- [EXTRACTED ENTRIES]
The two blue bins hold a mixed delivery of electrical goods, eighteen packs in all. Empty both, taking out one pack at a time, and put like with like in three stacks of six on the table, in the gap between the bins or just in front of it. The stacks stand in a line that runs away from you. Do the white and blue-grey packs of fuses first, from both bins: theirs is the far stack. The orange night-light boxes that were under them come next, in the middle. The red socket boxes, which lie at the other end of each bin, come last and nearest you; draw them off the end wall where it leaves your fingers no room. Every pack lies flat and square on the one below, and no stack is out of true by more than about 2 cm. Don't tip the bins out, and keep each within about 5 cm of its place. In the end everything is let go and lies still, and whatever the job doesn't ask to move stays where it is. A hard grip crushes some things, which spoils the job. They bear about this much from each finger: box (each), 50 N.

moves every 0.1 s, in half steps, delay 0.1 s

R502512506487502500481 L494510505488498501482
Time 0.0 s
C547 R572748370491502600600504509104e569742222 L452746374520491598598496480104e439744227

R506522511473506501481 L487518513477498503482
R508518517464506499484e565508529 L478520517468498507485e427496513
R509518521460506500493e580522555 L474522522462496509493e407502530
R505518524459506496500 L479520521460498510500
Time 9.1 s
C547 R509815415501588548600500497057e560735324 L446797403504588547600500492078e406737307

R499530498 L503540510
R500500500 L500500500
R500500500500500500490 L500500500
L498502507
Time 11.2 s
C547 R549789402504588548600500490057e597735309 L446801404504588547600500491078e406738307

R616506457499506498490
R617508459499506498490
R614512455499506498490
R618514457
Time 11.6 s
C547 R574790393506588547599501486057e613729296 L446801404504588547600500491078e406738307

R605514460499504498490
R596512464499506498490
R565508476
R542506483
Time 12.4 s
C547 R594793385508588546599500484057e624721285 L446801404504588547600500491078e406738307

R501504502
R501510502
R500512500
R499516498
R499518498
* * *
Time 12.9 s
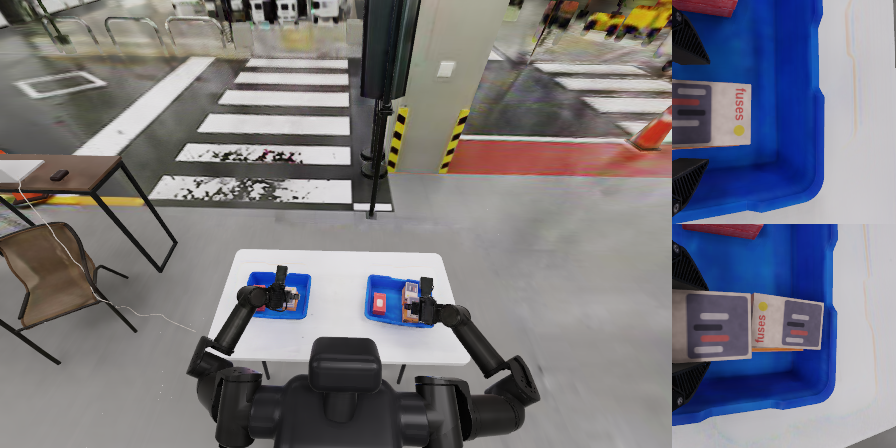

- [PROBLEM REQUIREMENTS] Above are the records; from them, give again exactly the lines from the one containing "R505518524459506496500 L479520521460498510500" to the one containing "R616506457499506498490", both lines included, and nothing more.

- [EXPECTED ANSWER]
R505518524459506496500 L479520521460498510500
Time 9.1 s
C547 R509815415501588548600500497057e560735324 L446797403504588547600500492078e406737307

R499530498 L503540510
R500500500 L500500500
R500500500500500500490 L500500500
L498502507
Time 11.2 s
C547 R549789402504588548600500490057e597735309 L446801404504588547600500491078e406738307

R616506457499506498490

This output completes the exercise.